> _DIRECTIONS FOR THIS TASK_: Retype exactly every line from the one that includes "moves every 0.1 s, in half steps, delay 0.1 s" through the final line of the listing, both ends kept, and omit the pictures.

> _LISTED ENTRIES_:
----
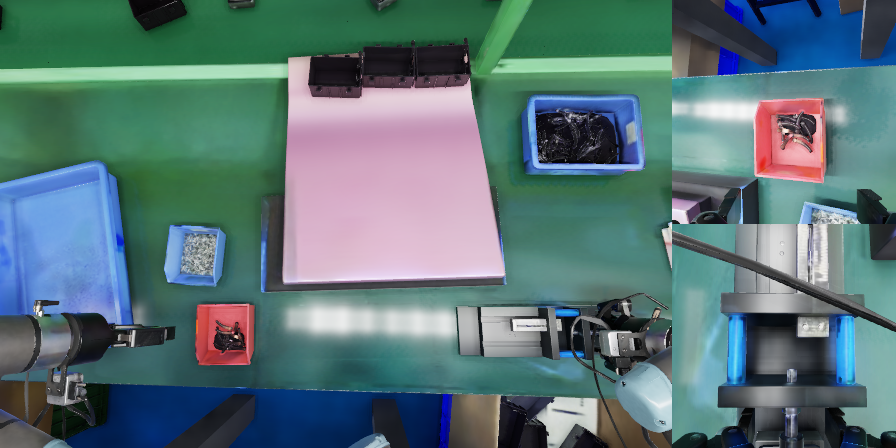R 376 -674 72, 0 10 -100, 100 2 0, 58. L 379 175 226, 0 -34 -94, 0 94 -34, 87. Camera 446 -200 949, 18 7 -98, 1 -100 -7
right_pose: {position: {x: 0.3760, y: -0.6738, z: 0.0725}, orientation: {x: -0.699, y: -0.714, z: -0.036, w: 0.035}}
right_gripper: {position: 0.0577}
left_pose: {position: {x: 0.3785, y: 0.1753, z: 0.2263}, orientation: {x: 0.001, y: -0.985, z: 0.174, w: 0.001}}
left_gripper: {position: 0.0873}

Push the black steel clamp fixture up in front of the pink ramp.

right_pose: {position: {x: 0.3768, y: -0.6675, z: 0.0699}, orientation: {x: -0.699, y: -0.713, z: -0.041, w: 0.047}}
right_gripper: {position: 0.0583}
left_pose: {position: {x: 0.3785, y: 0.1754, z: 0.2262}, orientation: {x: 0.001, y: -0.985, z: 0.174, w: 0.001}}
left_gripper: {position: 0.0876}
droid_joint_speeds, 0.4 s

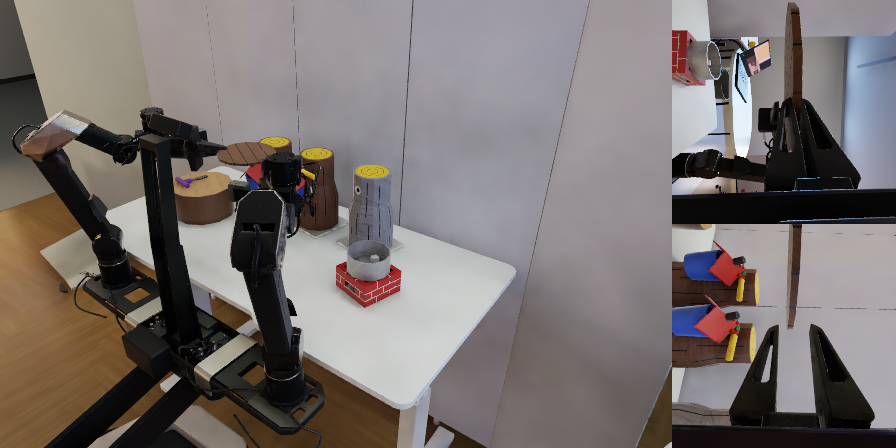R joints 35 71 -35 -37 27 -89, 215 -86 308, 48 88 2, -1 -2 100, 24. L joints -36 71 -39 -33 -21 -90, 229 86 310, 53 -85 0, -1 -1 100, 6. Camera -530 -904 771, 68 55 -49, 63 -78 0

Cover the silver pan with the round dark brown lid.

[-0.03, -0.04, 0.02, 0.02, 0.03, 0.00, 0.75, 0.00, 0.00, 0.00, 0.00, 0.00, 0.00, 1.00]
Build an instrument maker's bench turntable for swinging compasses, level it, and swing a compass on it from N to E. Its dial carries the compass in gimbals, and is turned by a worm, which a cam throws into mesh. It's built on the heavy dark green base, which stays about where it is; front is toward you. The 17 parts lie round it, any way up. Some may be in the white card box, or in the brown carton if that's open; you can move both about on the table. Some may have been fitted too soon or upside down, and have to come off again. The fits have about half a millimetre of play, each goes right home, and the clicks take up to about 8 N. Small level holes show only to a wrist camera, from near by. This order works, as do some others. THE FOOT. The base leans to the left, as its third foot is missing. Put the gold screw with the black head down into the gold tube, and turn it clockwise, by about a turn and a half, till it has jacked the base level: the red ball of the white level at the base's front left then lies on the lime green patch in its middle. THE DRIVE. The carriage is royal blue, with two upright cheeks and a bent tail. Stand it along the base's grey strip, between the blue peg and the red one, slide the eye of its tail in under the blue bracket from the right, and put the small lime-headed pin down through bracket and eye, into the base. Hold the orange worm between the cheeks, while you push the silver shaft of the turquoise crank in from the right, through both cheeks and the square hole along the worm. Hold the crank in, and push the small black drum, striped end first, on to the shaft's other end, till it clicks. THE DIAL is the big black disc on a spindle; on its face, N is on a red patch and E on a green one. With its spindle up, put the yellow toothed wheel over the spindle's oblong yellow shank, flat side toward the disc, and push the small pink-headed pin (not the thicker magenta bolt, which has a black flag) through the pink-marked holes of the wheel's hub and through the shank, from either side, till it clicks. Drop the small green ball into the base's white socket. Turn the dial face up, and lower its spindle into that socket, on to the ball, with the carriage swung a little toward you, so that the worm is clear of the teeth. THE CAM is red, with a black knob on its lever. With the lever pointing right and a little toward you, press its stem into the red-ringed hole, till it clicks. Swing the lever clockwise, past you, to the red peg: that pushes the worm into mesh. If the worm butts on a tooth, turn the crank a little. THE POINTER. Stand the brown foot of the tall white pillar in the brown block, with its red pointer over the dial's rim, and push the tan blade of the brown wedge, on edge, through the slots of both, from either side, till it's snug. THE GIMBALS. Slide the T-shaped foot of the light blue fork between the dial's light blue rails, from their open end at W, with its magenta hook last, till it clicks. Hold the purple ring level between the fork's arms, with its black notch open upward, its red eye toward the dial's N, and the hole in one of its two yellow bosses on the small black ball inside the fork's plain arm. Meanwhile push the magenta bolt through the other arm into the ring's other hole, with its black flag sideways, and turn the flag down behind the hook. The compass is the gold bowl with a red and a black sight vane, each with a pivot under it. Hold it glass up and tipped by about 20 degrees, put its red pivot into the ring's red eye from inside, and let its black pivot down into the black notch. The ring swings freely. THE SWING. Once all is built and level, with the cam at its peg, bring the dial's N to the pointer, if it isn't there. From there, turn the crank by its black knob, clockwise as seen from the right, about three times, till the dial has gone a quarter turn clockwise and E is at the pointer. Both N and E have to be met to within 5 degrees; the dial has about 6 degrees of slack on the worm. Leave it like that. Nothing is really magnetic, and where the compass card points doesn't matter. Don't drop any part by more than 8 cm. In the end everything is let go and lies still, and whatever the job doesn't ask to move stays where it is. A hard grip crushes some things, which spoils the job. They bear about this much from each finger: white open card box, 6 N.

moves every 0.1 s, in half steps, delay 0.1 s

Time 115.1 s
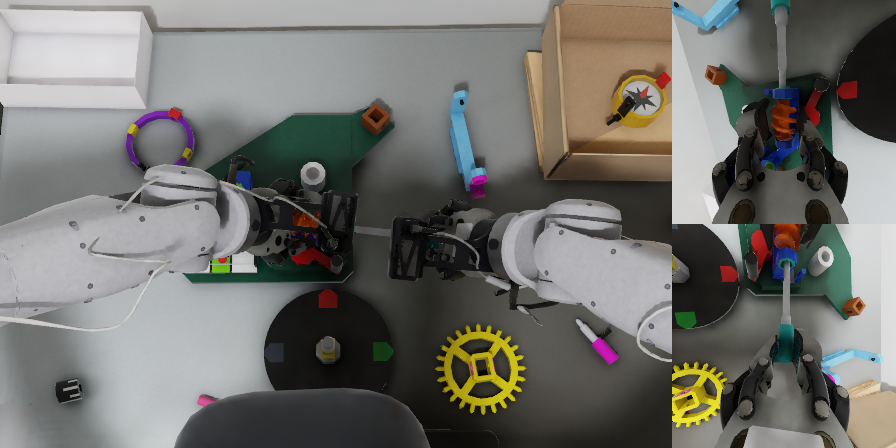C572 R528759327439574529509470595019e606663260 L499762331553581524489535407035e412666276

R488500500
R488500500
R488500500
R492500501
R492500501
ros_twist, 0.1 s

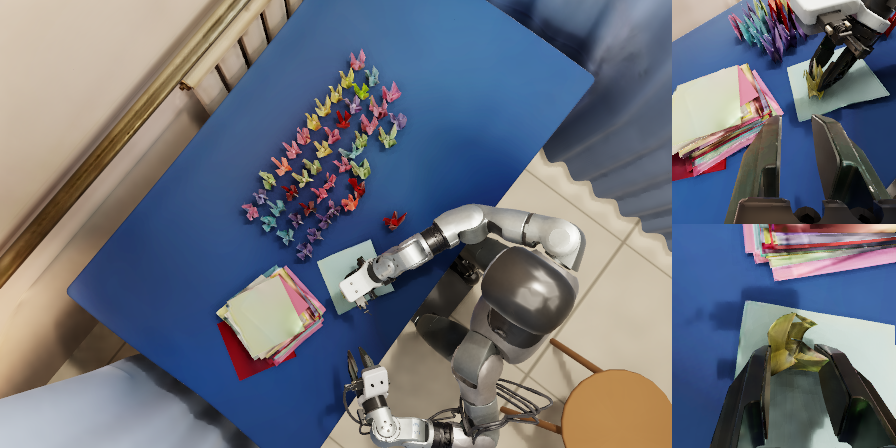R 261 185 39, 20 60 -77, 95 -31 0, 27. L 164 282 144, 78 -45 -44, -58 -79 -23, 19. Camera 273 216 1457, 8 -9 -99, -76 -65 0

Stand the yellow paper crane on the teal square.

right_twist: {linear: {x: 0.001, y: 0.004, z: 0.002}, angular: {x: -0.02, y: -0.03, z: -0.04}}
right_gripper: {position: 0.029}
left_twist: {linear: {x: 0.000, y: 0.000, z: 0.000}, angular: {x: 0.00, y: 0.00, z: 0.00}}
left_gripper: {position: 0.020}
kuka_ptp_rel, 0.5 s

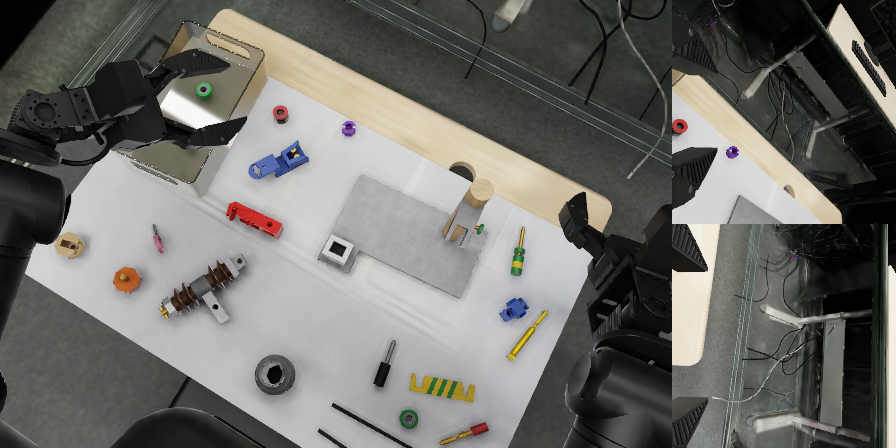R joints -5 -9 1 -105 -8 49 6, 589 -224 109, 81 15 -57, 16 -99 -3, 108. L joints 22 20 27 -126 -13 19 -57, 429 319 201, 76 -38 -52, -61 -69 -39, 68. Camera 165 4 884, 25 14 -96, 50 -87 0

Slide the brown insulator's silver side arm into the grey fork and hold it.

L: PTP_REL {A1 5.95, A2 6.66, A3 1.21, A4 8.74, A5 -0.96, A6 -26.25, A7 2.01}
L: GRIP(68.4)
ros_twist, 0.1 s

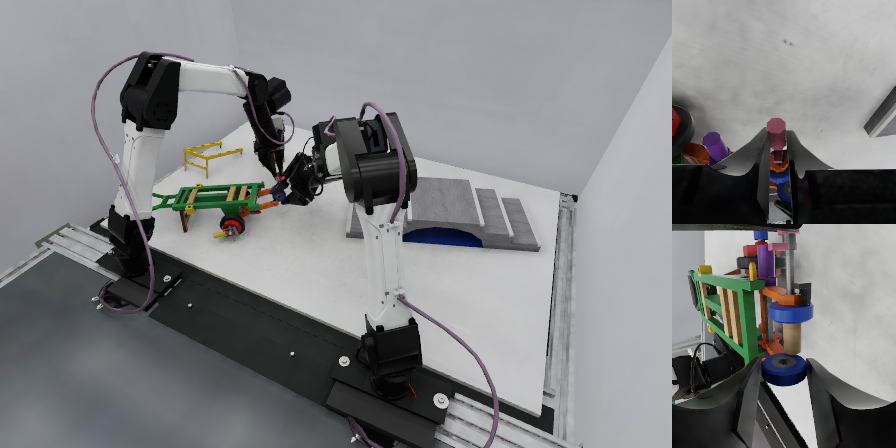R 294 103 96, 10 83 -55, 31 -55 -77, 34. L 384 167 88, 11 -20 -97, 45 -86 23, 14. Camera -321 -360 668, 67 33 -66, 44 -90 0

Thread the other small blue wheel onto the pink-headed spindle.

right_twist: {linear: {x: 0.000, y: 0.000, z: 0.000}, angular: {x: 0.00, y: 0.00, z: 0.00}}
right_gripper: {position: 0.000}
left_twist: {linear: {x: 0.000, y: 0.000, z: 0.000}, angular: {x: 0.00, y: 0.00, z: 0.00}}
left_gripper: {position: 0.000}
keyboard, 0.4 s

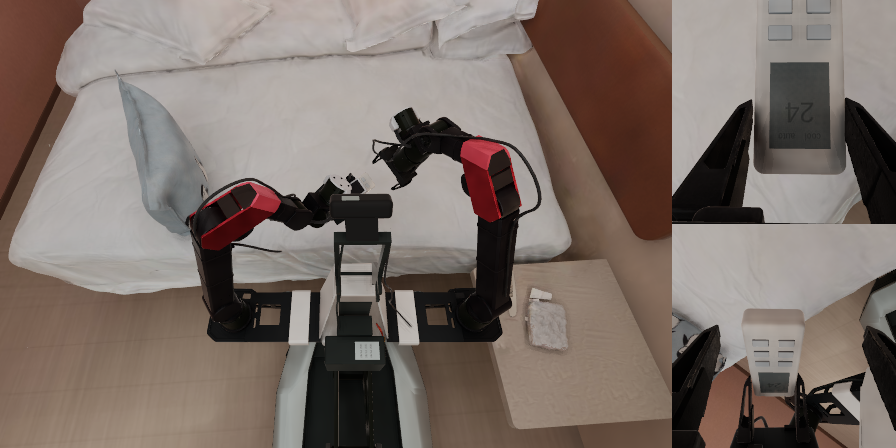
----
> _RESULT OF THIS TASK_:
moves every 0.1 s, in half steps, delay 0.1 s

Time 115.1 s
C572 R528759327439574529509470595019e606663260 L499762331553581524489535407035e412666276

R488500500
R488500500
R488500500
R492500501
R492500501
ros_twist, 0.1 s

R 261 185 39, 20 60 -77, 95 -31 0, 27. L 164 282 144, 78 -45 -44, -58 -79 -23, 19. Camera 273 216 1457, 8 -9 -99, -76 -65 0

Stand the yellow paper crane on the teal square.

right_twist: {linear: {x: 0.001, y: 0.004, z: 0.002}, angular: {x: -0.02, y: -0.03, z: -0.04}}
right_gripper: {position: 0.029}
left_twist: {linear: {x: 0.000, y: 0.000, z: 0.000}, angular: {x: 0.00, y: 0.00, z: 0.00}}
left_gripper: {position: 0.020}
kuka_ptp_rel, 0.5 s

R joints -5 -9 1 -105 -8 49 6, 589 -224 109, 81 15 -57, 16 -99 -3, 108. L joints 22 20 27 -126 -13 19 -57, 429 319 201, 76 -38 -52, -61 -69 -39, 68. Camera 165 4 884, 25 14 -96, 50 -87 0

Slide the brown insulator's silver side arm into the grey fork and hold it.

L: PTP_REL {A1 5.95, A2 6.66, A3 1.21, A4 8.74, A5 -0.96, A6 -26.25, A7 2.01}
L: GRIP(68.4)
ros_twist, 0.1 s

R 294 103 96, 10 83 -55, 31 -55 -77, 34. L 384 167 88, 11 -20 -97, 45 -86 23, 14. Camera -321 -360 668, 67 33 -66, 44 -90 0

Thread the other small blue wheel onto the pink-headed spindle.

right_twist: {linear: {x: 0.000, y: 0.000, z: 0.000}, angular: {x: 0.00, y: 0.00, z: 0.00}}
right_gripper: {position: 0.000}
left_twist: {linear: {x: 0.000, y: 0.000, z: 0.000}, angular: {x: 0.00, y: 0.00, z: 0.00}}
left_gripper: {position: 0.000}
keyboard, 0.4 s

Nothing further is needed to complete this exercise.